El apagón como prueba de estrés

La experiencia reciente dejó claro un punto débil del sistema actual. Aunque el dinero sea digital, la infraestructura no siempre lo es. Cajeros fuera de servicio, terminales apagados y redes saturadas evidenciaron que la resiliencia no se mide solo en servidores, sino en la capacidad de operar en condiciones adversas.

El Banco de España trabaja desde hace tiempo en una estrategia nacional de pagos orientada a garantizar la operativa incluso ante interrupciones graves. Los pagos offline encajan en esa hoja de ruta, no como solución para el día a día, sino como respaldo cuando todo lo demás falla.

Soberanía europea en juego

Más allá del mercado español, Bizum Pay se inscribe en un debate mayor: la soberanía europea en los pagos. Mientras el Banco Central Europeo impulsa el euro digital como opción pública, la banca avanza en soluciones privadas paneuropeas. En ese terreno, alianzas como EuroPA y EPI Company trabajan para interconectar sistemas nacionales y permitir pagos transfronterizos entre particulares a finales de 2026, con una extensión posterior al comercio.

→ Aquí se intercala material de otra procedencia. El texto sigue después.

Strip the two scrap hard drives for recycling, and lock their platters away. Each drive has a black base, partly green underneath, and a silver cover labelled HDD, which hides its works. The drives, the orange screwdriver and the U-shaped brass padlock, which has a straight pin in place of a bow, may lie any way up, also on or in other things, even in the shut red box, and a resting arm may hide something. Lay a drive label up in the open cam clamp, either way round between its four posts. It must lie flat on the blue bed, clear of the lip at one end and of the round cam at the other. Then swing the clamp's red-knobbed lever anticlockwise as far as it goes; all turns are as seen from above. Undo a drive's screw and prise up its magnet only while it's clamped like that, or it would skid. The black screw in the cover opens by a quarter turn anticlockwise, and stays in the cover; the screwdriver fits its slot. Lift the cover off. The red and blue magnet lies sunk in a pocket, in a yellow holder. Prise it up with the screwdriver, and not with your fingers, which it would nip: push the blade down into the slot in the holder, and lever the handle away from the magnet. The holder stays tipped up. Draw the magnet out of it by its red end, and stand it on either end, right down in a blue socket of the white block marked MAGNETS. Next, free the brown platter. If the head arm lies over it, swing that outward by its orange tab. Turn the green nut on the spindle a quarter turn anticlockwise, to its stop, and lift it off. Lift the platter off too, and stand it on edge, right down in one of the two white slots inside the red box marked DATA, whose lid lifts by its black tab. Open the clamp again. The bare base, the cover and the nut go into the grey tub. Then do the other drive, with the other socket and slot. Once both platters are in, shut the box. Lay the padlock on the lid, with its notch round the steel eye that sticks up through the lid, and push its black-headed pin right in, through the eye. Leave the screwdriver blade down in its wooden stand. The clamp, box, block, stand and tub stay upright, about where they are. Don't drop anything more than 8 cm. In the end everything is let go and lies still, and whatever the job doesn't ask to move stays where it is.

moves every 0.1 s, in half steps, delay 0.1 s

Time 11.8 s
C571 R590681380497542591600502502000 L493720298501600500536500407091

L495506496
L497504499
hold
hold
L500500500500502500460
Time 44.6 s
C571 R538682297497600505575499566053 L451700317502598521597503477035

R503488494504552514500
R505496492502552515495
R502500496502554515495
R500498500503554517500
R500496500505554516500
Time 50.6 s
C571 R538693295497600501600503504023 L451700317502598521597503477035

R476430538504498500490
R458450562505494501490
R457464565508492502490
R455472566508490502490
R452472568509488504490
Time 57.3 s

La apuesta de Bizum por los pagos offline refuerza ese objetivo estratégico. No se trata solo de comodidad, sino de control y resiliencia. Disponer de una infraestructura propia, capaz de operar sin depender de redes internacionales y resistente a fallos extremos, es una cuestión cada vez menos técnica y más política.

Bizum no quiere ser solo la app para pagar la cena entre amigos. Quiere ser el sistema que sigue funcionando cuando todo lo demás se apaga. Y ese cambio, silencioso pero profundo, puede redefinir cómo se paga en España en los próximos años.